Nyala, sometimes referred to as the inyala, is a spiral-horned antelope that is native to southern Africa. Only individual males were up for auction on this Saturday, and each male was kept in a separate Boma. Males appear more charcoal-grey in color; females are brownish with white stripes running from their back to the abdomen. Only the rams develop long, inward curved horns and white markings on their face that are in a chevron pattern. Juvenile males are color patterned similar to females, and it is thought that this camouflages protects them from the dominant bulls. What is the auction price for one of the male Nyala? Prices ranged from R 6750 ($750) to R 13,500 ($1500); most sold in the R 7600 ($850) price range.
The largest antelope on the African plains is the Eland (Taurotragus oryx). Males can grow to a height of nearly 2 meters, and weigh in at nearly 900 kg (2000 lbs). This is one big antelope.

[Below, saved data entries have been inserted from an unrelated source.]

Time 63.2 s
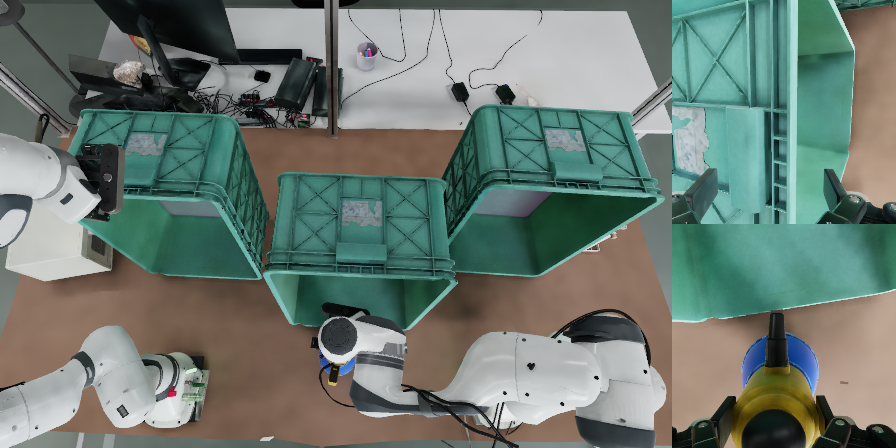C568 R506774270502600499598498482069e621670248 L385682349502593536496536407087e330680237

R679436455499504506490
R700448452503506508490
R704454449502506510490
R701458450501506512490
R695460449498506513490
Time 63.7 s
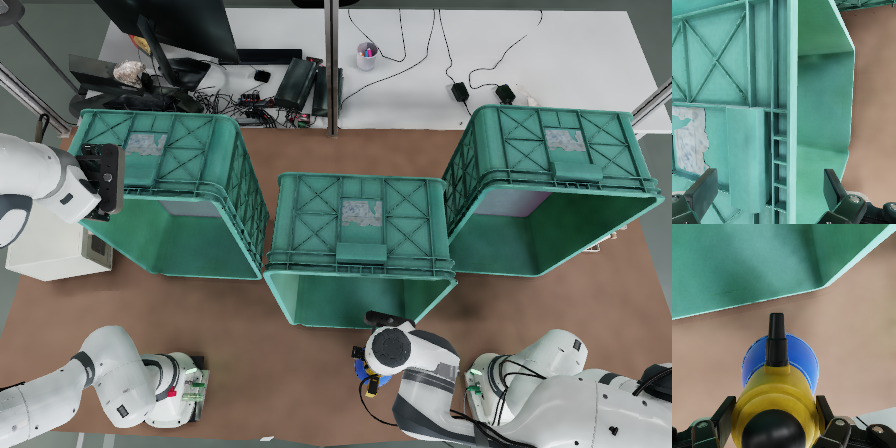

Both sexes have a slight hump at the shoulders and a prominent dewlap, and the horns of both sexes slant backwards. At maturity, the horns may reach lengths of up to 1 meter! This antelope is special in that the herd congregates to provide a nursery for its young, with each female birthing a single calf, allowing for nutrition of all. These animals are susceptible to Heartwater, a disease of domesticated livestock, and individuals are sold that are guaranteed against the disease. At R 6600 ($735) per animal, diseased livestock could cost you some bucks.

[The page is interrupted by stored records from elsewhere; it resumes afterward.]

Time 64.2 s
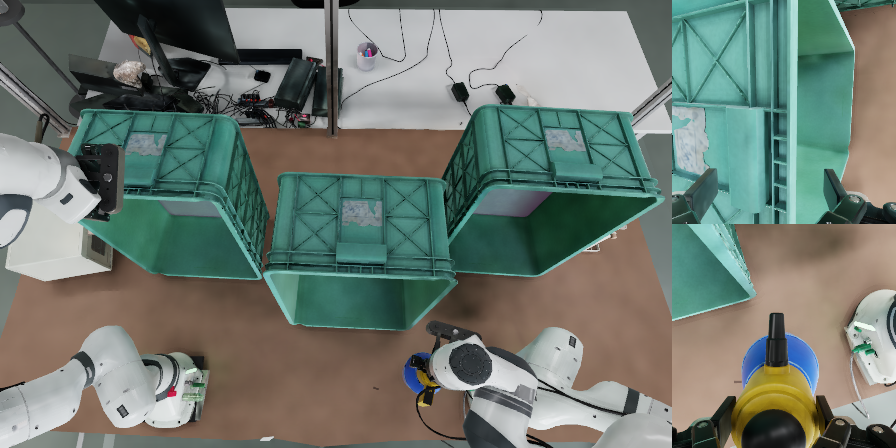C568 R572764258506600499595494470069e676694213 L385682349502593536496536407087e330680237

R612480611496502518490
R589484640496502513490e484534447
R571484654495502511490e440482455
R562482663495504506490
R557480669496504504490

Africa’s native horse, the zebra, is a staple of national parks and game reserves, alike. The common plains zebra, a browser, is the striped horse. Individuals were being sold at R 4000-4900 ($450-500 each), because the animals are very adaptable. Zebra thrive in a variety of habitats including grasslands, savannas, woodlands, thorny scrublands, mountains, and coastal hills. Either lots of only males or females were auctioned on this day, with the intent that the males would establish their own “harems” at their new reserve, or females would become a new “harem” wherever they were taken.
Although Rhino were up for sale, none were available for inspection due to the increasing number of poachers looking to take their horns for sale in the Chinese market. The largest animal on exhibit in the Boma was the African (Cape) Buffalo. This is one of the BIG FIVE and are found commonly in protected wildlife areas where there is sufficient water for their survival. Only young animals (3-8 years old), with “a lot of breeding left in [her] them,” were for sale. Mature animals can attain a height of 2 meters and males weigh in at up to 700 kg (1500 lb). Several animals did not sell, even though the asking price of R 180,000-280,00 ($20,000-$31,000) for pregnant females was below the reserve. Males sold for between R48,000 ($5300) and R 95,000 ($10,550), with a record sale of R 420,000 ($47,000) for Lot No. 80.
The most expensive animal, though wasn’t the Rhino. Most owners see this animal as a bad investment because of the high potential to have it killed by poachers for its horn. Rather, to our surprise, the Golden Wildebeest (Gnu) saw the highest price. These animals were being auctioned off at a beginning bid of R 500,000 ($56,000), with no takers even when the price was reduced to R 320,000 ($36,000)! And, when a loud beeping was heard during the bidding for these animals, all the auctioneer could say was “You know its South Africa when you hear a car alarm go off. Someone’s been broken into. Good luck with that.”